Tuesday, 16 December 2014
Dipangkar Kundu1, Floris Van Ogtrop2 and Rutger W Vervoort2, (1)University of Sydney, Sydney, NSW, Australia, (2)University of Sydney, Sydney, Australia
Abstract:
Scattered station based climate data is often not sufficient to describe the dynamics of the catchment processes and efficiently manage the water resources. Therefore, a lot of focus has been to identify alternative distributed data sources, such as; remotely sensed data or global re-analysis data. Hence, this study uses the Water and Global Change (WATCH) forcing data, based on 40 years ECMWF Re-Analysis (ERA-40), to model a semi-arid low land flood plain river basin in a data sparse region. The semi-distributed Soil Water Assessment Tool (SWAT) was used to model the river basin (Warrego, 52140.6 square km) located in the upper Murray-Darling basin in Eastern Australia. Multi station model calibration was achieved using the Sequential Uncertainty Fitting -2 (SUFI-2) algorithm with the Nash Sutcliffe Efficiency (NSE) as the goal function against monthly observed flow data. Modelling of a low land river system is highly challenging, due to topographic heterogeneity, nonlinear climatic behavior and sparse observed flow data with extended periods of zero flows.

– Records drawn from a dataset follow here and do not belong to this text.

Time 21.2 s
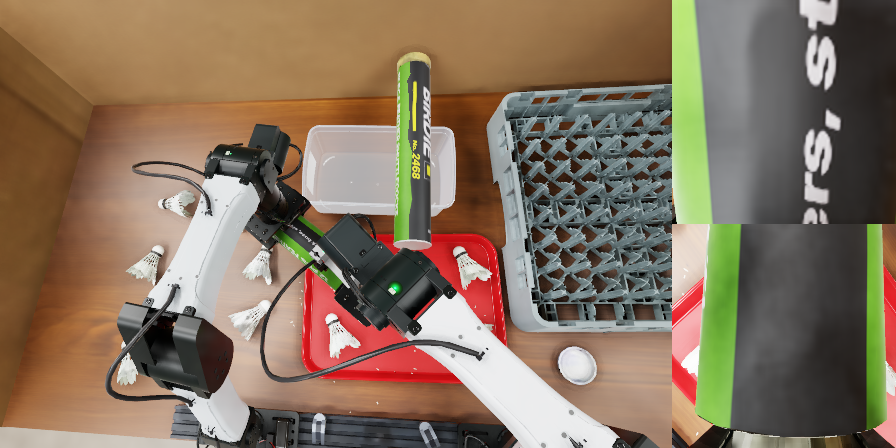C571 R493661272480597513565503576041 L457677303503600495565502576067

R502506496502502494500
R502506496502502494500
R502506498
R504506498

Preliminary simulation results indicate a NSE of 0.26 to 0.86 for the calibration period and 0.04 to 0.47 for the validation period. Furthermore, the volume fraction explained by the model ranged from 0.69 to 2.71 in the validation period. While the unsatisfactory results may be attributed to the SWAT modelling framework, which struggles with modelling flow in flat flood plains, the study does reveal the potential to use remotely sensed data in low land river basins with little or no climate data.